Cryptocurrencies, Markets

Source: Hans Akamatsu

Sosnoff elaborated: “It feels a bit like, ‘Oh, let’s just slap a dot-com on our name and buy some Bitcoin with our extra cash because we can’t seem to find a growing business to invest in.'”

Meanwhile, Bret Kenwell, a US investment analyst over at eToro, told Reuters on March 27th that “investors aren’t exactly jumping for joy about the core business right now.”

Biggest day of short sales still goes to Keith Gill’s return 

But here’s a fun fact: even with this surge, the record for short sales still goes to June 3rd, 2024, hitting a massive 46.20 million.

That date lines up with when Keith Gill, you know, the guy famous for the 2021 GameStop short squeeze, announced on June 2nd that he was back in the GameStop ring, this time with a cool $180 million to play with.

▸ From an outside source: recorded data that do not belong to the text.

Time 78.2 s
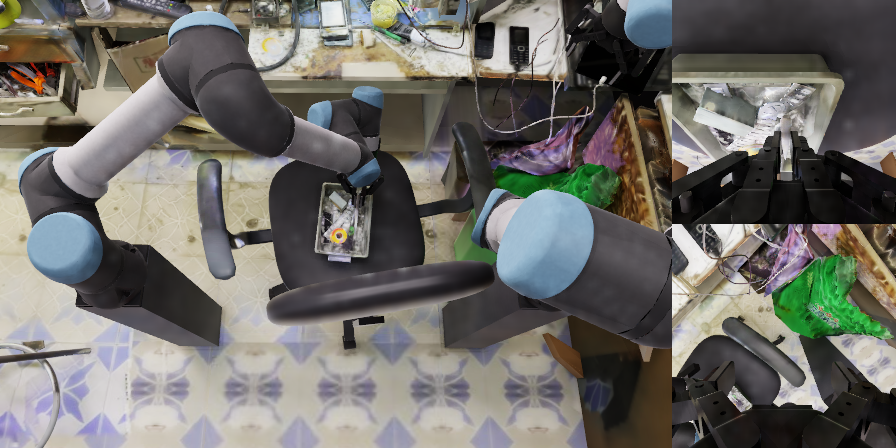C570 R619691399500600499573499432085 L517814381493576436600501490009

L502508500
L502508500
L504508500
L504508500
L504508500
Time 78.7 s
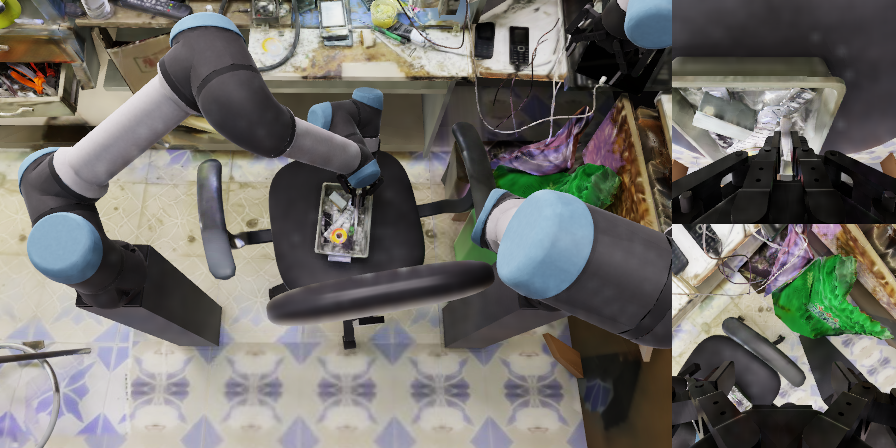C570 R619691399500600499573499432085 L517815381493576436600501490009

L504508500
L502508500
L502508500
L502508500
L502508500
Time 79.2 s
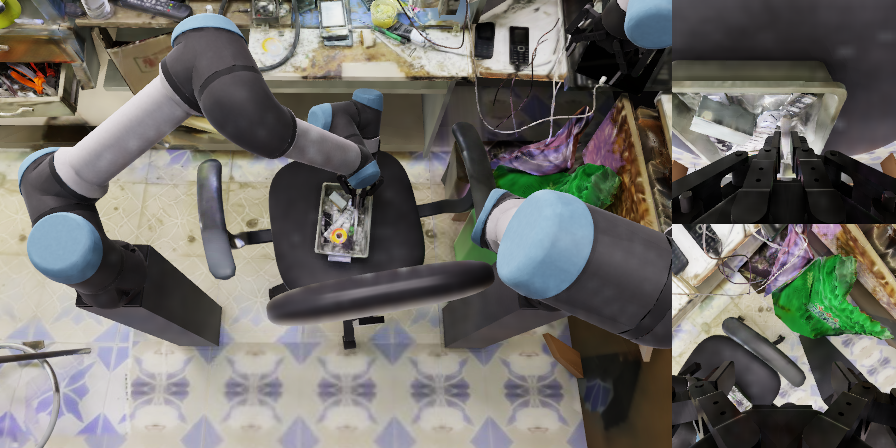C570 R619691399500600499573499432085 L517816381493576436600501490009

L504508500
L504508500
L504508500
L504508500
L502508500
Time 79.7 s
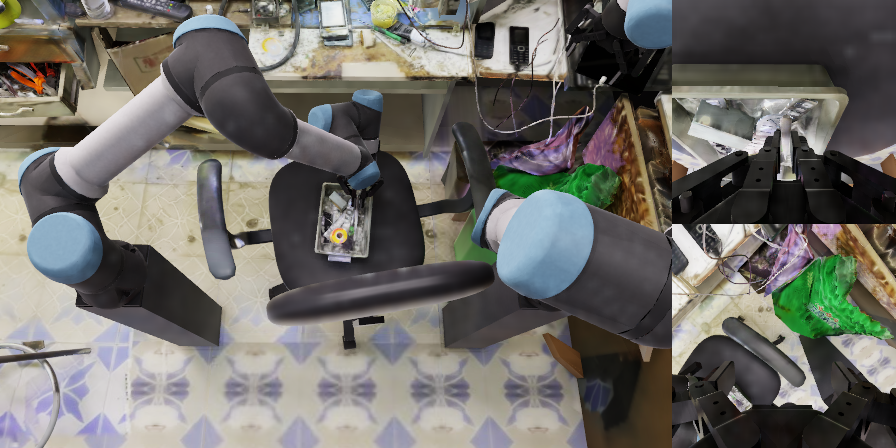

Related: Firms without business models ‘buy Bitcoin’ — Angel investor Jason Calacanis

GameStop has said that these convertible senior notes – which are basically debt that can turn into stock later – will be used for general company stuff, including buying Bitcoin.

Some analysts are pointing to this convertible notes announcement as the very thing that triggered the stock’s slide.

Han Akamatsu noted in an X post on March 27th that GameStop’s stock is falling for the same reason Strategy (formerly MicroStrategy) took a hit after issuing convertible notes.

“Back in 2021, MSTR issued $1.05 billion of 0% convertible notes. The stock dipped initially because of hedging shorts, but then exploded when Bitcoin took off and the arbitrage unwound,” Akamatsu explained. He then added:

“GME is following the same playbook now…If GME or BTC takes off, things could get very interesting as we might just see another squeeze opportunity here.”

Magazine: Arbitrum co-founder skeptical of move to based and native rollups: Steven Goldfeder

This article does not contain investment advice or recommendations. Every investment and trading move involves risk, and readers should conduct their own research when making a decision.